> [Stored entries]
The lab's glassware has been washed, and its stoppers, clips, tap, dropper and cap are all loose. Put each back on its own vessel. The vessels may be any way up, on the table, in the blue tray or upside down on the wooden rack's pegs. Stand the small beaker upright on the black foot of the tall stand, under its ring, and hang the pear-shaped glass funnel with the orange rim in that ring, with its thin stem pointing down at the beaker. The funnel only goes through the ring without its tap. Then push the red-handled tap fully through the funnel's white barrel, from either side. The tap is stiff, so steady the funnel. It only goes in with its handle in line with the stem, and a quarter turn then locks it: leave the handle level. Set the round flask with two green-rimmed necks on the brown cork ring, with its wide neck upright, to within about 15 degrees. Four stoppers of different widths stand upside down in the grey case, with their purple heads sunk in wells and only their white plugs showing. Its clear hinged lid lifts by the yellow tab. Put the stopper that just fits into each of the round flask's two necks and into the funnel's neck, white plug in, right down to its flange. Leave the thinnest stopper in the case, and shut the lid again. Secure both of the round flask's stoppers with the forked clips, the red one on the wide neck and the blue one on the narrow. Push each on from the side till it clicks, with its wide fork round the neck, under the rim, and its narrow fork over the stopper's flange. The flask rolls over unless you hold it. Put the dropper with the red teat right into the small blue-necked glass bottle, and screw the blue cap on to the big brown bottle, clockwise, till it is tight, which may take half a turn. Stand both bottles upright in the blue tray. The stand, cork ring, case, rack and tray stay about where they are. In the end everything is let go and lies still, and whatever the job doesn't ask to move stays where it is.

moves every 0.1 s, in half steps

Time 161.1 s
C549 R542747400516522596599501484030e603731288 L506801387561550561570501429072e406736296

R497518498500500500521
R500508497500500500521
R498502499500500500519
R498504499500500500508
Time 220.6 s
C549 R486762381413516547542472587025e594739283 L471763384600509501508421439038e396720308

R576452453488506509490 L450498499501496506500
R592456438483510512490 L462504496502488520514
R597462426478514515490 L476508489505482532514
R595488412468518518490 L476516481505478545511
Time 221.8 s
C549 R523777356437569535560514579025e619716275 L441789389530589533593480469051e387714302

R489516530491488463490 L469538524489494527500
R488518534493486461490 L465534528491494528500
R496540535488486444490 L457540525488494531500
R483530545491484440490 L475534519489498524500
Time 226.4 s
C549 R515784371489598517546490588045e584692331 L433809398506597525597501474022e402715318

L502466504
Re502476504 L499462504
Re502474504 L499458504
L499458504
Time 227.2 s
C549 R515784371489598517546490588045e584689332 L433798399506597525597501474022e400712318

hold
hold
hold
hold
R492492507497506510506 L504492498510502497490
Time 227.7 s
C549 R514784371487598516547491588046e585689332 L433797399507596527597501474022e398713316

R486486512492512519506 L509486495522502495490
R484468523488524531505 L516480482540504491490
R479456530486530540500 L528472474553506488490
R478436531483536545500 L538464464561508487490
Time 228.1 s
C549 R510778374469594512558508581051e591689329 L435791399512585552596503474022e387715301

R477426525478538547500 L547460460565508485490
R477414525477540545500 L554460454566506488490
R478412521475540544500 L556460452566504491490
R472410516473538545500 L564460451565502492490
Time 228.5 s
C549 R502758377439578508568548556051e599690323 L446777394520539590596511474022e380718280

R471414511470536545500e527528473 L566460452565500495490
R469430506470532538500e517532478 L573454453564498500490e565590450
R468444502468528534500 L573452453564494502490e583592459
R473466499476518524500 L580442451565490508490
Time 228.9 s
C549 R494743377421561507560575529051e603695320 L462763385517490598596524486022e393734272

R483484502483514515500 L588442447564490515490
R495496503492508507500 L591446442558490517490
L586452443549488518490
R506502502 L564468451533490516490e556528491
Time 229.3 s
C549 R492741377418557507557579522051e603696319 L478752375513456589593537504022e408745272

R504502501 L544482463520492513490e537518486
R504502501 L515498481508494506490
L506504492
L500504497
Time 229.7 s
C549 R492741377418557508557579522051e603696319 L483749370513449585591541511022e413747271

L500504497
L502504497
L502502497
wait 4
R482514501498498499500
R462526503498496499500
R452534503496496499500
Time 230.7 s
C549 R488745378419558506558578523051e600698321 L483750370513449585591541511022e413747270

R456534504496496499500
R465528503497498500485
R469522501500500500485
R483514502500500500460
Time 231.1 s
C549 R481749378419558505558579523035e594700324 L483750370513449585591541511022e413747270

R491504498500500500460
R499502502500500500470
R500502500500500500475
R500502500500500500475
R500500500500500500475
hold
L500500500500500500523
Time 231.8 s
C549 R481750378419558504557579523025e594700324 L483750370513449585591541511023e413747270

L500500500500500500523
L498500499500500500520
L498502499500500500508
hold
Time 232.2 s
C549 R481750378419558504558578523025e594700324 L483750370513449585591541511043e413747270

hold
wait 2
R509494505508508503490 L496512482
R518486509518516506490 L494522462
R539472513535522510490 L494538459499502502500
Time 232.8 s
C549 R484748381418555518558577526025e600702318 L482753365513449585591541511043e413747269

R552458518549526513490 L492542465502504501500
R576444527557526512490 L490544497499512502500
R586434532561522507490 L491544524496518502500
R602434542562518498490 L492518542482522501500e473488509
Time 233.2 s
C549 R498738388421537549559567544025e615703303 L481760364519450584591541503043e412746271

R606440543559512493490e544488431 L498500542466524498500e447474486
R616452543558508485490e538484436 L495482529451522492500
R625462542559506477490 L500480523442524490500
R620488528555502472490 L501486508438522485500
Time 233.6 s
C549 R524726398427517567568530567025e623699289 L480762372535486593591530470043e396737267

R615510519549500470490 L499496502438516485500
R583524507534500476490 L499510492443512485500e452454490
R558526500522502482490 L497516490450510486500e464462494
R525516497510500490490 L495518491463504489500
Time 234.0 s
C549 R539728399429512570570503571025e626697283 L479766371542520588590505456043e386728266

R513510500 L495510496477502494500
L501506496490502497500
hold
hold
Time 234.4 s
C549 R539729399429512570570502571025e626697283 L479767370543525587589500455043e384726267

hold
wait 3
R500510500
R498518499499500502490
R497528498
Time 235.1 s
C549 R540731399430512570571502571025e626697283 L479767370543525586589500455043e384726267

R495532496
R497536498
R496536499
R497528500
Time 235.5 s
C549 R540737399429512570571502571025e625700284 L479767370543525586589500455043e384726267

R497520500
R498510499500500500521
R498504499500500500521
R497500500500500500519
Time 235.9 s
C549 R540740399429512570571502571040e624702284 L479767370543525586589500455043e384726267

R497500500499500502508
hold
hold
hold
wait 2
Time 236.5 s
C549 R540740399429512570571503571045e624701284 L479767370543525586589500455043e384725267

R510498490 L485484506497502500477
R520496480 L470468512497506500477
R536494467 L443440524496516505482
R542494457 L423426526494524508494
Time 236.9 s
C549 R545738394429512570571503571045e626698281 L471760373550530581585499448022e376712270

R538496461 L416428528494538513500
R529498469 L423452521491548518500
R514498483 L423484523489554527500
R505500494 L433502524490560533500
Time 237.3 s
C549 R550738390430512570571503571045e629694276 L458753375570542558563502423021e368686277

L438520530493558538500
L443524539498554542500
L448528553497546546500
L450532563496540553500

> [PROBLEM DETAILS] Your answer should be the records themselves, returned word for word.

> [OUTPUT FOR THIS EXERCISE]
The lab's glassware has been washed, and its stoppers, clips, tap, dropper and cap are all loose. Put each back on its own vessel. The vessels may be any way up, on the table, in the blue tray or upside down on the wooden rack's pegs. Stand the small beaker upright on the black foot of the tall stand, under its ring, and hang the pear-shaped glass funnel with the orange rim in that ring, with its thin stem pointing down at the beaker. The funnel only goes through the ring without its tap. Then push the red-handled tap fully through the funnel's white barrel, from either side. The tap is stiff, so steady the funnel. It only goes in with its handle in line with the stem, and a quarter turn then locks it: leave the handle level. Set the round flask with two green-rimmed necks on the brown cork ring, with its wide neck upright, to within about 15 degrees. Four stoppers of different widths stand upside down in the grey case, with their purple heads sunk in wells and only their white plugs showing. Its clear hinged lid lifts by the yellow tab. Put the stopper that just fits into each of the round flask's two necks and into the funnel's neck, white plug in, right down to its flange. Leave the thinnest stopper in the case, and shut the lid again. Secure both of the round flask's stoppers with the forked clips, the red one on the wide neck and the blue one on the narrow. Push each on from the side till it clicks, with its wide fork round the neck, under the rim, and its narrow fork over the stopper's flange. The flask rolls over unless you hold it. Put the dropper with the red teat right into the small blue-necked glass bottle, and screw the blue cap on to the big brown bottle, clockwise, till it is tight, which may take half a turn. Stand both bottles upright in the blue tray. The stand, cork ring, case, rack and tray stay about where they are. In the end everything is let go and lies still, and whatever the job doesn't ask to move stays where it is.

moves every 0.1 s, in half steps

Time 161.1 s
C549 R542747400516522596599501484030e603731288 L506801387561550561570501429072e406736296

R497518498500500500521
R500508497500500500521
R498502499500500500519
R498504499500500500508
Time 220.6 s
C549 R486762381413516547542472587025e594739283 L471763384600509501508421439038e396720308

R576452453488506509490 L450498499501496506500
R592456438483510512490 L462504496502488520514
R597462426478514515490 L476508489505482532514
R595488412468518518490 L476516481505478545511
Time 221.8 s
C549 R523777356437569535560514579025e619716275 L441789389530589533593480469051e387714302

R489516530491488463490 L469538524489494527500
R488518534493486461490 L465534528491494528500
R496540535488486444490 L457540525488494531500
R483530545491484440490 L475534519489498524500
Time 226.4 s
C549 R515784371489598517546490588045e584692331 L433809398506597525597501474022e402715318

L502466504
Re502476504 L499462504
Re502474504 L499458504
L499458504
Time 227.2 s
C549 R515784371489598517546490588045e584689332 L433798399506597525597501474022e400712318

hold
hold
hold
hold
R492492507497506510506 L504492498510502497490
Time 227.7 s
C549 R514784371487598516547491588046e585689332 L433797399507596527597501474022e398713316

R486486512492512519506 L509486495522502495490
R484468523488524531505 L516480482540504491490
R479456530486530540500 L528472474553506488490
R478436531483536545500 L538464464561508487490
Time 228.1 s
C549 R510778374469594512558508581051e591689329 L435791399512585552596503474022e387715301

R477426525478538547500 L547460460565508485490
R477414525477540545500 L554460454566506488490
R478412521475540544500 L556460452566504491490
R472410516473538545500 L564460451565502492490
Time 228.5 s
C549 R502758377439578508568548556051e599690323 L446777394520539590596511474022e380718280

R471414511470536545500e527528473 L566460452565500495490
R469430506470532538500e517532478 L573454453564498500490e565590450
R468444502468528534500 L573452453564494502490e583592459
R473466499476518524500 L580442451565490508490
Time 228.9 s
C549 R494743377421561507560575529051e603695320 L462763385517490598596524486022e393734272

R483484502483514515500 L588442447564490515490
R495496503492508507500 L591446442558490517490
L586452443549488518490
R506502502 L564468451533490516490e556528491
Time 229.3 s
C549 R492741377418557507557579522051e603696319 L478752375513456589593537504022e408745272

R504502501 L544482463520492513490e537518486
R504502501 L515498481508494506490
L506504492
L500504497
Time 229.7 s
C549 R492741377418557508557579522051e603696319 L483749370513449585591541511022e413747271

L500504497
L502504497
L502502497
wait 4
R482514501498498499500
R462526503498496499500
R452534503496496499500
Time 230.7 s
C549 R488745378419558506558578523051e600698321 L483750370513449585591541511022e413747270

R456534504496496499500
R465528503497498500485
R469522501500500500485
R483514502500500500460
Time 231.1 s
C549 R481749378419558505558579523035e594700324 L483750370513449585591541511022e413747270

R491504498500500500460
R499502502500500500470
R500502500500500500475
R500502500500500500475
R500500500500500500475
hold
L500500500500500500523
Time 231.8 s
C549 R481750378419558504557579523025e594700324 L483750370513449585591541511023e413747270

L500500500500500500523
L498500499500500500520
L498502499500500500508
hold
Time 232.2 s
C549 R481750378419558504558578523025e594700324 L483750370513449585591541511043e413747270

hold
wait 2
R509494505508508503490 L496512482
R518486509518516506490 L494522462
R539472513535522510490 L494538459499502502500
Time 232.8 s
C549 R484748381418555518558577526025e600702318 L482753365513449585591541511043e413747269

R552458518549526513490 L492542465502504501500
R576444527557526512490 L490544497499512502500
R586434532561522507490 L491544524496518502500
R602434542562518498490 L492518542482522501500e473488509
Time 233.2 s
C549 R498738388421537549559567544025e615703303 L481760364519450584591541503043e412746271

R606440543559512493490e544488431 L498500542466524498500e447474486
R616452543558508485490e538484436 L495482529451522492500
R625462542559506477490 L500480523442524490500
R620488528555502472490 L501486508438522485500
Time 233.6 s
C549 R524726398427517567568530567025e623699289 L480762372535486593591530470043e396737267

R615510519549500470490 L499496502438516485500
R583524507534500476490 L499510492443512485500e452454490
R558526500522502482490 L497516490450510486500e464462494
R525516497510500490490 L495518491463504489500
Time 234.0 s
C549 R539728399429512570570503571025e626697283 L479766371542520588590505456043e386728266

R513510500 L495510496477502494500
L501506496490502497500
hold
hold
Time 234.4 s
C549 R539729399429512570570502571025e626697283 L479767370543525587589500455043e384726267

hold
wait 3
R500510500
R498518499499500502490
R497528498
Time 235.1 s
C549 R540731399430512570571502571025e626697283 L479767370543525586589500455043e384726267

R495532496
R497536498
R496536499
R497528500
Time 235.5 s
C549 R540737399429512570571502571025e625700284 L479767370543525586589500455043e384726267

R497520500
R498510499500500500521
R498504499500500500521
R497500500500500500519
Time 235.9 s
C549 R540740399429512570571502571040e624702284 L479767370543525586589500455043e384726267

R497500500499500502508
hold
hold
hold
wait 2
Time 236.5 s
C549 R540740399429512570571503571045e624701284 L479767370543525586589500455043e384725267

R510498490 L485484506497502500477
R520496480 L470468512497506500477
R536494467 L443440524496516505482
R542494457 L423426526494524508494
Time 236.9 s
C549 R545738394429512570571503571045e626698281 L471760373550530581585499448022e376712270

R538496461 L416428528494538513500
R529498469 L423452521491548518500
R514498483 L423484523489554527500
R505500494 L433502524490560533500
Time 237.3 s
C549 R550738390430512570571503571045e629694276 L458753375570542558563502423021e368686277

L438520530493558538500
L443524539498554542500
L448528553497546546500
L450532563496540553500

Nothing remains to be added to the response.